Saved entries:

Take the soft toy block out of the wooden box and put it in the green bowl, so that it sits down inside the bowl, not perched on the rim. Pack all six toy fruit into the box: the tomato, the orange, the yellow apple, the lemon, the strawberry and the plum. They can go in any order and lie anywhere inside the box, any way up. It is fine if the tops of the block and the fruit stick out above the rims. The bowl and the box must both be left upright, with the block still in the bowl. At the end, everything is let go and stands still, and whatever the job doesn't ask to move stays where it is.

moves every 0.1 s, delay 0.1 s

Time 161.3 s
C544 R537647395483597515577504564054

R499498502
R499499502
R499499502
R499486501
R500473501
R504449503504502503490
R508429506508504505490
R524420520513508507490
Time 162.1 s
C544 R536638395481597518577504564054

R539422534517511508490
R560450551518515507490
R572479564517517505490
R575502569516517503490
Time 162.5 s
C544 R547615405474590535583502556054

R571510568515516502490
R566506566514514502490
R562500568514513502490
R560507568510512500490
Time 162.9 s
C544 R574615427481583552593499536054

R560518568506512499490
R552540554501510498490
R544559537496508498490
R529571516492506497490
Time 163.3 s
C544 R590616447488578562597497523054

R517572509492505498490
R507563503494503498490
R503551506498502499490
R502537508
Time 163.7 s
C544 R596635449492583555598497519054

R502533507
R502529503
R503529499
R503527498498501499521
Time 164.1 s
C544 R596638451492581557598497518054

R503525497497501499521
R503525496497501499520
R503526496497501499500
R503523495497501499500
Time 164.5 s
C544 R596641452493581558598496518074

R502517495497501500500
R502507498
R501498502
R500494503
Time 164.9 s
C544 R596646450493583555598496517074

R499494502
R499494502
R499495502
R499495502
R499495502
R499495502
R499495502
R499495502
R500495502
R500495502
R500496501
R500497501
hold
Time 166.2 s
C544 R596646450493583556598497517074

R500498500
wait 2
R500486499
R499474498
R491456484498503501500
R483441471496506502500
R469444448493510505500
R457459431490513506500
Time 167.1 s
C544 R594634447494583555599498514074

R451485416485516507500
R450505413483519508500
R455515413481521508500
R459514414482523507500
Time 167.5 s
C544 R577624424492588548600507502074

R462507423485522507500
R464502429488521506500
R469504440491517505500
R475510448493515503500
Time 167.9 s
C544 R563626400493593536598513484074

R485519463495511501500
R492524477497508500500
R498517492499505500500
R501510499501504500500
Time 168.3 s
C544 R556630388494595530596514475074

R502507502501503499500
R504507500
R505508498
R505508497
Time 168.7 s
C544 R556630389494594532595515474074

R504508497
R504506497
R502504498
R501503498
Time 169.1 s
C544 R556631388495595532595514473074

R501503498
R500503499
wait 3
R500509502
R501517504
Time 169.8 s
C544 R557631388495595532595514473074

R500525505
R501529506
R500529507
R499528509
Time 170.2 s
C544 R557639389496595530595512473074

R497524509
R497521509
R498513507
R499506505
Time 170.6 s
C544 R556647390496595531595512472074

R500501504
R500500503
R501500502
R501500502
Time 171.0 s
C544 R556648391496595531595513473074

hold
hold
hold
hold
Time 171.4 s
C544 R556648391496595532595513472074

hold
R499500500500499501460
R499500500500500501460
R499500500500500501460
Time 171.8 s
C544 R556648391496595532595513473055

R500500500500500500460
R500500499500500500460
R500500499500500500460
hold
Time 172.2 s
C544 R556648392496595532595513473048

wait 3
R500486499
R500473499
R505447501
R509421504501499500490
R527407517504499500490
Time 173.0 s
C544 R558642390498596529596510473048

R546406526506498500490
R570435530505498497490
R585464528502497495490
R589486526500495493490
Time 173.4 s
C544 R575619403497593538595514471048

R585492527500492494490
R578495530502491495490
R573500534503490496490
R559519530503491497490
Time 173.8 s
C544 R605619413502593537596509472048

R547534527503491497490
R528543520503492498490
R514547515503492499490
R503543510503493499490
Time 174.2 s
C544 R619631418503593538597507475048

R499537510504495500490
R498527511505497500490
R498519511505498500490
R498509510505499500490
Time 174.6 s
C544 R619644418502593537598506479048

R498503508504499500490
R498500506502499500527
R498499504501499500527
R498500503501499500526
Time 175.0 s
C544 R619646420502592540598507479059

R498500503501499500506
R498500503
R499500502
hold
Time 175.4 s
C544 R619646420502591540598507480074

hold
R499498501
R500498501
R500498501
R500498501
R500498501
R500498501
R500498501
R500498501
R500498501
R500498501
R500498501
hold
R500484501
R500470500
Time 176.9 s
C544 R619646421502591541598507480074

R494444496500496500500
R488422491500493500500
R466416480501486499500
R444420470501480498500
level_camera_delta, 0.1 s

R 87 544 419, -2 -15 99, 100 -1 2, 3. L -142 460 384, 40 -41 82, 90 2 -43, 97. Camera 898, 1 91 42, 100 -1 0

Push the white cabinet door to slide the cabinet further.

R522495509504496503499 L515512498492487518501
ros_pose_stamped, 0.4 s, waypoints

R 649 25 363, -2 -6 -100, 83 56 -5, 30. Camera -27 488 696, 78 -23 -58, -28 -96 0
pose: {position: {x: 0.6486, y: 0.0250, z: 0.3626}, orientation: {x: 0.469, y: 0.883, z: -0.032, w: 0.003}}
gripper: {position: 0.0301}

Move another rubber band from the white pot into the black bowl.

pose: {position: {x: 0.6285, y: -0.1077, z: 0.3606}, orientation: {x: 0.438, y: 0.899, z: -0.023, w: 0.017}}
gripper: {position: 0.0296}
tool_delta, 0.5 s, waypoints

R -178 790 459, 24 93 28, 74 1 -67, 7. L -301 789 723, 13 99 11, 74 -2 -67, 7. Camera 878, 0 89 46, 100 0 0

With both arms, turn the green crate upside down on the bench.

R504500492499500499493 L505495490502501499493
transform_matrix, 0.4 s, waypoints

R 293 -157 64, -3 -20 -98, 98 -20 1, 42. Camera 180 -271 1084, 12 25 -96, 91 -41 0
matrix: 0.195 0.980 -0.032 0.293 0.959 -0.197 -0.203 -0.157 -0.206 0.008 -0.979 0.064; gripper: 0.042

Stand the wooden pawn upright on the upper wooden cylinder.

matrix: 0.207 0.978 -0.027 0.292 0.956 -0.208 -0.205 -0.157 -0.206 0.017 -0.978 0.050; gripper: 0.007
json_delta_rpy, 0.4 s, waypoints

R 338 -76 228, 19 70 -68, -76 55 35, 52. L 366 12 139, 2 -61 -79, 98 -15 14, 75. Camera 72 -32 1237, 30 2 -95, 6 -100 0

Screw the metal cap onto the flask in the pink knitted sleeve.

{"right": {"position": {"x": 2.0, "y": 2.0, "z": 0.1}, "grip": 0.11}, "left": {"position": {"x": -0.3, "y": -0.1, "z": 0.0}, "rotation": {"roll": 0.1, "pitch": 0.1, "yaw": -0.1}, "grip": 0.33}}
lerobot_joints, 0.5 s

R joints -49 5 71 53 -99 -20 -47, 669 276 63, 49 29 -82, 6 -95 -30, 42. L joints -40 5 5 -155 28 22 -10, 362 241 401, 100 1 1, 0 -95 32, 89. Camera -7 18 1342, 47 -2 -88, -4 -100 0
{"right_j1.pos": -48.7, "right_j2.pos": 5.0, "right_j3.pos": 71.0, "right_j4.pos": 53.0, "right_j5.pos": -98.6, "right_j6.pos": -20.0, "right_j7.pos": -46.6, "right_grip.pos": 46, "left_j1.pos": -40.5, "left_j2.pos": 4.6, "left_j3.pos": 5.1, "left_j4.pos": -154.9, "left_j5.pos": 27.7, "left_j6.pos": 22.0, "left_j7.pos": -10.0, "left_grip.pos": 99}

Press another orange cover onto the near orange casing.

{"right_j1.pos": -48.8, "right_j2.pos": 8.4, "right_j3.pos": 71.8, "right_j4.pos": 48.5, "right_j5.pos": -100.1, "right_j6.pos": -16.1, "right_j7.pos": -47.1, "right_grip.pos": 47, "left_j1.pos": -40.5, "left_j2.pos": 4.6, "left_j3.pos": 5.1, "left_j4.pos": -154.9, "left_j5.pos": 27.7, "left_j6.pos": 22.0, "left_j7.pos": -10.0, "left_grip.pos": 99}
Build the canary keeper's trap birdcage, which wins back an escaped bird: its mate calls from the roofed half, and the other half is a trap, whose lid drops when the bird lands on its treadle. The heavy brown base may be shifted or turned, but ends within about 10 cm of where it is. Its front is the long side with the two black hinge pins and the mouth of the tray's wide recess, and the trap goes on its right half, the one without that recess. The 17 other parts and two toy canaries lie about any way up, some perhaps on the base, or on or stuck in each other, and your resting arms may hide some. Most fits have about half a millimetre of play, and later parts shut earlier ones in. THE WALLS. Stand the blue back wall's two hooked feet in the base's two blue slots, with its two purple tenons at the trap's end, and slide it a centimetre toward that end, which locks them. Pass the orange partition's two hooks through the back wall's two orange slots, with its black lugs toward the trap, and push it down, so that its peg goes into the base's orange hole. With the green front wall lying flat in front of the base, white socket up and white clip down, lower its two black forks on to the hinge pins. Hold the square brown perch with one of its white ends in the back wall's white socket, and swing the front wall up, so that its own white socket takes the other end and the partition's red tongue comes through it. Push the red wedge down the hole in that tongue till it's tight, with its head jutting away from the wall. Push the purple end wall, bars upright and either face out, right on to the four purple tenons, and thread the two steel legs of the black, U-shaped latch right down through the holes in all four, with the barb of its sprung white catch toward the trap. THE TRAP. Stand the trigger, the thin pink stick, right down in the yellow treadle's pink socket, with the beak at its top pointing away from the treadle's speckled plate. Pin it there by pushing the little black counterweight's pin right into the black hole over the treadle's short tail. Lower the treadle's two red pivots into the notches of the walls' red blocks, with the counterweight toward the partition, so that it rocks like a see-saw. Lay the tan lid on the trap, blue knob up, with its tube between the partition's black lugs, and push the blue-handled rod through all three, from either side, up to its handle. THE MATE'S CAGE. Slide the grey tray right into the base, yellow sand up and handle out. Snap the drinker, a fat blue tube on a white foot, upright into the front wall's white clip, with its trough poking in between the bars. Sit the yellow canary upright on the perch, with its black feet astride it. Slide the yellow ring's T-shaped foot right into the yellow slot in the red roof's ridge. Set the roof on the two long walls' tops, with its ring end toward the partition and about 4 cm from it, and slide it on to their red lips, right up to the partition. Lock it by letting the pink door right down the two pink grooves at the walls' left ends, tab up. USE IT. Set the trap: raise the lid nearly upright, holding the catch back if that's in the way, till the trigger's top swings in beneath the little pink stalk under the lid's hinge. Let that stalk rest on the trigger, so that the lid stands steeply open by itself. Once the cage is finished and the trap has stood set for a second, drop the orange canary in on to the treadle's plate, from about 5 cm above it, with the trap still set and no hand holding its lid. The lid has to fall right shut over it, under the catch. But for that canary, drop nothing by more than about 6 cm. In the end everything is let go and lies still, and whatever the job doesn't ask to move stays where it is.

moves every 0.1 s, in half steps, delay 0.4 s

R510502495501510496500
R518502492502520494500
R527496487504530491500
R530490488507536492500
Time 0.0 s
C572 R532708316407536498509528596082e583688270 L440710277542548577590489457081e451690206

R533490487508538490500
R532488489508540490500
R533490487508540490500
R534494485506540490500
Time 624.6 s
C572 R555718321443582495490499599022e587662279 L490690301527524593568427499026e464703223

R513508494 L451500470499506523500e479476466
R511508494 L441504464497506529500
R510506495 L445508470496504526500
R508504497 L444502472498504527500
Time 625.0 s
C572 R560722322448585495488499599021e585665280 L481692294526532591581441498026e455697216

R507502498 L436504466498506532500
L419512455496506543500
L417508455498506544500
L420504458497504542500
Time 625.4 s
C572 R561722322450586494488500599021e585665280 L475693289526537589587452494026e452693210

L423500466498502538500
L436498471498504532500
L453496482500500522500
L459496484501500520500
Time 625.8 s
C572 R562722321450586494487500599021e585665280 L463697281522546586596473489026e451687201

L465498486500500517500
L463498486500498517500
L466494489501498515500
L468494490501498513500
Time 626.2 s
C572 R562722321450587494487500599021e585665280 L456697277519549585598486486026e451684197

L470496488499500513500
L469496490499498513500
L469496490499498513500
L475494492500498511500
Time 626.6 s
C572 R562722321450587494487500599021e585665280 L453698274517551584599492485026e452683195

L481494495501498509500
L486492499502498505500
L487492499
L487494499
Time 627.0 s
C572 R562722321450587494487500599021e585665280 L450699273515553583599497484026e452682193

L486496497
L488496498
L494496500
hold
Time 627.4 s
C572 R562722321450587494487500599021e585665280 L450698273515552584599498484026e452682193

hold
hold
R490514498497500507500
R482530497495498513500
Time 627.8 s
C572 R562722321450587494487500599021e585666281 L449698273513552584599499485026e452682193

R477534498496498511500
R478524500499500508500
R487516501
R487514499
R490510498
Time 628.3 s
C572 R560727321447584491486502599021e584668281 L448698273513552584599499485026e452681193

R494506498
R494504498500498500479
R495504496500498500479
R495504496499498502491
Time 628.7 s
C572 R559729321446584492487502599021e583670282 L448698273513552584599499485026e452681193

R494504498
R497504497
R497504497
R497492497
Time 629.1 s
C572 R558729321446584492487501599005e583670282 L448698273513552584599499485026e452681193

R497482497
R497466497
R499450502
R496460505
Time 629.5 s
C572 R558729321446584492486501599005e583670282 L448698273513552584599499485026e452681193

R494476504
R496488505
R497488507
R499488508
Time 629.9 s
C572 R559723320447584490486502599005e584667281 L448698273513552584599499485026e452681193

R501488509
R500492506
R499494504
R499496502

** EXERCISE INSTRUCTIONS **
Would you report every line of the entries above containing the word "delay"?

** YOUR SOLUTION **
moves every 0.1 s, delay 0.1 s
moves every 0.1 s, in half steps, delay 0.4 s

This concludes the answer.